At Island Commons, the seven-bed residential care facility on Great Chebeague Island, administrator Amy Rich and her management team meet every Monday to review the staffing schedule and ferry cancellations. With nine staff members who live on the mainland, they now have to strategically plan around cancellations to make sure they have enough staff on duty.

At times, staff members will come in early and work longer shifts so their co-workers can catch the ferry back to the mainland.
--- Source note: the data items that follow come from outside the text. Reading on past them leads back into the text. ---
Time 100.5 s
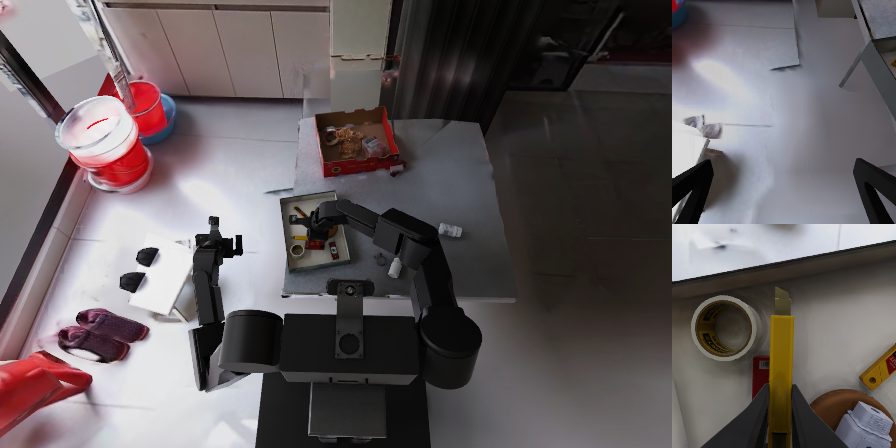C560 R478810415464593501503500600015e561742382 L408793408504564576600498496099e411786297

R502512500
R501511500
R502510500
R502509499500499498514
Island Commons has also hired a water taxi, which costs $125 and is a new expense for the facility.

“The dredging project needs to happen so we can get back to a normal process,” Rich said.

Ridgway said the uncertainty around when the dredging will happen has been disheartening and there is no doubt ferry cancellations will become more frequent the longer it is delayed. He has been talking to school officials about ferry cancellations on two days in March and one day in April, which will cause students and teachers to arrive late.

“Living on an island is never convenient,” said Ridgway, who lives on the island. “It’s gotten significantly more inconvenient for people.”